Model Context Protocol – Teaching Diagram

Layer 1 · Architecture — The Three Components

Protocol roles

🧠

MCP Host

Claude Desktop, Claude Code, your app

🔌

MCP Client

Built into host, manages connections

📡

MCP Protocol

JSON-RPC 2.0 over stdio or HTTP+SSE

⚙️

MCP Server

Exposes tools, resources, prompts

🗃️

External Systems

APIs, databases, filesystems

MCP Host The AI application the user interacts with — Claude Desktop, Claude Code, or any custom app built with an MCP SDK. The host controls which MCP servers to connect to and which capabilities the LLM is permitted to use.

MCP Client Lives inside the host. Maintains a 1-to-1 connection with each MCP server, speaks the protocol, and mediates between the LLM's tool-call requests and the server's responses. One host can manage many clients simultaneously.

MCP Server A lightweight process — any language, any machine — that advertises a set of capabilities and executes them on demand. Servers can be local child processes (stdio) or remote services (HTTP+SSE). They are fully isolated from the host.

Layer 2 · Tool Call Flow — One Round Trip

Per tool invocation

💬

User Prompt

Natural language request

🧠

LLM Decides

Selects tool + builds arguments

📤

Tool Request

JSON-RPC call over protocol

⚡

Server Executes

Calls API, DB, filesystem

📥

Tool Result

Returned to LLM context

✅

Final Answer

Grounded in live data

Capability discovery On connect, the client calls tools/list, resources/list, and prompts/list. The server's capability schemas are injected into the LLM's system prompt.

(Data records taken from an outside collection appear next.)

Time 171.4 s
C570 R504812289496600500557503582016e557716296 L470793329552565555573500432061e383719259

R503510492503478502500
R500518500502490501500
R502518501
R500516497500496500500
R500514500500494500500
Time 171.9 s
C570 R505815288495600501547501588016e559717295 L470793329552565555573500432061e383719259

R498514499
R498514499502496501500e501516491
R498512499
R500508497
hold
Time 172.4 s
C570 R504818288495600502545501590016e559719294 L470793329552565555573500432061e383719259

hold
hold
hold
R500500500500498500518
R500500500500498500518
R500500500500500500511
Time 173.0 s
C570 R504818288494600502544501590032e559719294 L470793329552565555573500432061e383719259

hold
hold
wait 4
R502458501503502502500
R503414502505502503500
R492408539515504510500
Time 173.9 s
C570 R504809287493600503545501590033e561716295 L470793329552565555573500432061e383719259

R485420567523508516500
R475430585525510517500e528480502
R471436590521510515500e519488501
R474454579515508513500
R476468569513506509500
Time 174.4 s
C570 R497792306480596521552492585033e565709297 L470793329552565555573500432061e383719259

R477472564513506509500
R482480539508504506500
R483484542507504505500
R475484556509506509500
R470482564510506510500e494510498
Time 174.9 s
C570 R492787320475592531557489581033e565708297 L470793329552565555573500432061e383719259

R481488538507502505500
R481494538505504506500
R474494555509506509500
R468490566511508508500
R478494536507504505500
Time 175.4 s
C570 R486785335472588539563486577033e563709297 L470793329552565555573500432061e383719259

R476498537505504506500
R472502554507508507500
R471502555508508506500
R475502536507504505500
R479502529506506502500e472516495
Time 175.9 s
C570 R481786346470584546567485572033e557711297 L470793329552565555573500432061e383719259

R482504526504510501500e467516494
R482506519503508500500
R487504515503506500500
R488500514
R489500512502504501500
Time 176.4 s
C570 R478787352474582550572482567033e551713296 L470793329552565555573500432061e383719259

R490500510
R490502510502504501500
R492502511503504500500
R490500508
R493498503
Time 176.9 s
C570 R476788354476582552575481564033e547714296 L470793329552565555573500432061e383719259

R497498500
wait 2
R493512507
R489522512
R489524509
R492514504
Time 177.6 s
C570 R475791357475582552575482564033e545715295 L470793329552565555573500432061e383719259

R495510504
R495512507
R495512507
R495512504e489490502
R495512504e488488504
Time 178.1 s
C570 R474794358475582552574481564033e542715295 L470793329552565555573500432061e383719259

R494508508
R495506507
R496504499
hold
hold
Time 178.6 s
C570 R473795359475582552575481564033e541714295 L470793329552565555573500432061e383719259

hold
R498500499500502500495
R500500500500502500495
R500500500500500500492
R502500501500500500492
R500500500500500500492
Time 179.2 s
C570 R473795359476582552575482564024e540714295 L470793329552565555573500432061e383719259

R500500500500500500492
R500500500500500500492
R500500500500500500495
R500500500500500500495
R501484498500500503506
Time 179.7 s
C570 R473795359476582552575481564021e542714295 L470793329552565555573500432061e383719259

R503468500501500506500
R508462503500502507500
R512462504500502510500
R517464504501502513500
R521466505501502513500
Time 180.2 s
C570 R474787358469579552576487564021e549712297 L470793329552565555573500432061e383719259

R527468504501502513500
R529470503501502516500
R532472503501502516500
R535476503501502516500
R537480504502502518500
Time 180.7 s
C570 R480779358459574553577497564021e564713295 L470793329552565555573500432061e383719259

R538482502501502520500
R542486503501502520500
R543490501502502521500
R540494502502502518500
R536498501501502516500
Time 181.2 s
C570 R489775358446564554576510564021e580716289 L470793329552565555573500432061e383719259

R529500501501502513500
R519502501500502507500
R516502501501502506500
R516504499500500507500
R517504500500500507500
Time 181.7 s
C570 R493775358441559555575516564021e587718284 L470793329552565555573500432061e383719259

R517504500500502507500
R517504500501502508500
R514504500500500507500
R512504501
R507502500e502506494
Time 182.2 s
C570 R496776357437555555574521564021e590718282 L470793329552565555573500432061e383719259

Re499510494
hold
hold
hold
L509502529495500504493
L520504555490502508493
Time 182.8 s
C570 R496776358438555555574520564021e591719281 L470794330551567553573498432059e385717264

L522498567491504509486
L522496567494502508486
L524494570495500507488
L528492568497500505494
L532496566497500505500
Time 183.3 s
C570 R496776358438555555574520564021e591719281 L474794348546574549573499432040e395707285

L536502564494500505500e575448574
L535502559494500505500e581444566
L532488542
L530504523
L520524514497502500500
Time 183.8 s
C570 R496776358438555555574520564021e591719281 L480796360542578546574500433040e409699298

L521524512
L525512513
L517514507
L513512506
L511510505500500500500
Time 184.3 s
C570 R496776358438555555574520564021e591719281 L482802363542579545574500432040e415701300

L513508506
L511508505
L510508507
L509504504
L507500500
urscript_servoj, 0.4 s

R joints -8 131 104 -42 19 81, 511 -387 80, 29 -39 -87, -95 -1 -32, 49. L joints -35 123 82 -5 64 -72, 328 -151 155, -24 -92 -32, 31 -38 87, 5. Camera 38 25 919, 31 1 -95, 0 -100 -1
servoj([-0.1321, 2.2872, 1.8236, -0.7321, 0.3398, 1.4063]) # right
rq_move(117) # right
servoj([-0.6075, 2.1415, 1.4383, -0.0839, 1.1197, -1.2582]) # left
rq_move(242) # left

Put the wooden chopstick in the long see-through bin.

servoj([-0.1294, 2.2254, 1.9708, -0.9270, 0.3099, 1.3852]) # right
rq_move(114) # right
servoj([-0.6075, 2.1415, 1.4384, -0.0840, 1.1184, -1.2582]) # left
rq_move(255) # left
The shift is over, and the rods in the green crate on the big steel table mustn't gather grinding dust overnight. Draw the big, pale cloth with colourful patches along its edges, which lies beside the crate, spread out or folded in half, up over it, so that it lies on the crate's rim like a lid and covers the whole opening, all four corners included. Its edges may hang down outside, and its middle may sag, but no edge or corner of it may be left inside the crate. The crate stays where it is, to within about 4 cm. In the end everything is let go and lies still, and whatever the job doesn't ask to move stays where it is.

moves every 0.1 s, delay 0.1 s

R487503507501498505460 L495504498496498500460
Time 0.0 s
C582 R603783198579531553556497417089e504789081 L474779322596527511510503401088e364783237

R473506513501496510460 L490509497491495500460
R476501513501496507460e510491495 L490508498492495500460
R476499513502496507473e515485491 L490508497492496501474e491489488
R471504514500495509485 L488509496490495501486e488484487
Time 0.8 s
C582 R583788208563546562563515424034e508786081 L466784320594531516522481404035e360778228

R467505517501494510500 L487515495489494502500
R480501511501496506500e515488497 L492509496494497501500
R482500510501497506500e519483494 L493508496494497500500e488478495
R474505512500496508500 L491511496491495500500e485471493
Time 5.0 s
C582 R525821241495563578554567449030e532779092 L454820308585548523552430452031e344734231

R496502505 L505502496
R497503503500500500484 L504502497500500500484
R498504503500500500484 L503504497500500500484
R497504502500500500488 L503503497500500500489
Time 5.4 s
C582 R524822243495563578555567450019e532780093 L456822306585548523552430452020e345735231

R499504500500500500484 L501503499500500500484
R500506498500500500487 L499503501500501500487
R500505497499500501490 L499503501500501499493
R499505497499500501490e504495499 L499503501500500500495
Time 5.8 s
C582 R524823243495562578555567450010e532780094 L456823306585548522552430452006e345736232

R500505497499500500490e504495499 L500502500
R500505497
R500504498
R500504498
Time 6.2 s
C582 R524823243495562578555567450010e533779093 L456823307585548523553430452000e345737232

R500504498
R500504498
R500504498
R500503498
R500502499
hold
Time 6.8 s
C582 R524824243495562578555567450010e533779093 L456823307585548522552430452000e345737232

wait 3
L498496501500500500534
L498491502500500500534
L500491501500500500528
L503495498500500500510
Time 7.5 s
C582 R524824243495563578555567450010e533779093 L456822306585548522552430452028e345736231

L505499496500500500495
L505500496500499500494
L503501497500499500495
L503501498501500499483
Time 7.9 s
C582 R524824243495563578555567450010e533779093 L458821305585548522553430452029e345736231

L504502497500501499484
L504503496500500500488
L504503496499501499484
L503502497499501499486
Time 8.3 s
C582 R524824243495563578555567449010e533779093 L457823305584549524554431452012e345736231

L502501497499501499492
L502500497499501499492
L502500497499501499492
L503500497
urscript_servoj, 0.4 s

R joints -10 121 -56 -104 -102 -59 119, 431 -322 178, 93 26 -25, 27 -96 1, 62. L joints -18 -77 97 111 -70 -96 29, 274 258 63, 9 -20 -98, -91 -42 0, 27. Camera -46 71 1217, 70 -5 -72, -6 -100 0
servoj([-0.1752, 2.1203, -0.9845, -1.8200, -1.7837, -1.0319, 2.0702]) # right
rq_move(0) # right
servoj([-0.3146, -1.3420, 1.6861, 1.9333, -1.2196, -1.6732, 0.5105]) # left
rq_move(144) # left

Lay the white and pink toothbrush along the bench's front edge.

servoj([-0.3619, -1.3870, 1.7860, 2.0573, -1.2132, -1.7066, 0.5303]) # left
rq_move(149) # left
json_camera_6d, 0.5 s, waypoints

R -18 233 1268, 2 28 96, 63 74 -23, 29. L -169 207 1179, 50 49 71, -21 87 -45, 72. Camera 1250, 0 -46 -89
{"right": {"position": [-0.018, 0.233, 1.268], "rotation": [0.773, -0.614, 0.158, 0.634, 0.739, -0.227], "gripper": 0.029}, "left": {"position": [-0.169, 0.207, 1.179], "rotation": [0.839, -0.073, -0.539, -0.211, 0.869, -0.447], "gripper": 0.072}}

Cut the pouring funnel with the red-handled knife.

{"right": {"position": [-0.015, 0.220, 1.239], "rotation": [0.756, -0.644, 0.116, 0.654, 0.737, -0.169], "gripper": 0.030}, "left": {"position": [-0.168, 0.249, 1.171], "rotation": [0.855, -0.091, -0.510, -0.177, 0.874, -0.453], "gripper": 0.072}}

The LLM never calls tools directly — it emits a structured tool_use block which the host intercepts.

Tool execution The host routes the LLM's tool-call output to the right MCP client, which sends a tools/call JSON-RPC request to the server. The server runs the logic in isolation and returns a content result. Human-in-the-loop approval can be inserted here before execution.

Result injection The tool result is appended to the conversation as a tool_result message. The LLM resumes generation with real, live data now in its context window. Multiple tools can be called sequentially or in parallel within a single turn.

The Three Primitives

🔧

Tools

Executable functions the LLM can invoke to take action or fetch dynamic data. Each tool has a name, description, and a JSON schema for its parameters. The LLM reads the schema and decides when and how to call it.

search_web run_query read_file call_api

📂

Resources

Read-only data the host can load into context — files, records, configs. Unlike tools, resources are pulled by the host at its discretion, not called by the LLM. Think of them as structured context injection.

file://app.log db://users/42 config://env

💡

Prompts

Reusable prompt templates with optional arguments, exposed as slash commands or workflow starters. Server authors pre-package instructions to guide the LLM toward specific tasks without the user typing them each time.

/summarize /code-review /debug

❌ Without MCP

Every AI application builds its own bespoke integrations. A coding assistant has custom Git code; a support bot has custom Zendesk code — none of it transfers. Context is stale: the LLM can only know what was baked into training or manually pasted into the prompt. Adding a new data source means rewriting the app.

✅ With MCP

One MCP server plugs into any MCP-compatible host without modification. A filesystem server works in Claude Desktop, Claude Code, and your custom app alike. The LLM gains live access to real-world data on demand, turning static completions into grounded, up-to-date, actionable responses.

How It Works — Step by Step

Startup — Client connects and discovers capabilities

When the host launches, it connects to each configured MCP server and sends an initialize handshake. It then calls tools/list, resources/list, and prompts/list to ask "what can you do?" The server responds with JSON schemas for everything it exposes. These schemas are automatically injected into the LLM's system prompt so it knows every available tool and how to call it.

Routing — The LLM outputs a structured tool call

The LLM doesn't execute anything directly. When it decides a tool is needed, it emits a tool_use block in its response — containing the tool name, arguments as JSON, and a unique call ID. The host intercepts this before showing any output to the user. This interception point is where human-in-the-loop approval can be inserted: the host can pause and ask the user to confirm before the tool runs.

Execution — Server runs the tool in isolation

The MCP client sends a tools/call JSON-RPC message to the server with the tool name and arguments. The server executes — querying a database, calling an external API, reading a file, running a subprocess — and returns a content block containing text, structured data, or even images. This runs inside the server's isolated process, completely separate from the LLM and host. The server has no access to the conversation history.

Grounding — The result enters the LLM's context

The tool result is appended to the conversation thread as a tool_result message. The LLM resumes generation with fresh, real-world data now in its context window. It can chain additional tool calls — searching, then reading, then summarizing — or synthesize a final answer that directly cites the retrieved data. The output is grounded in live information, not training-time guesses.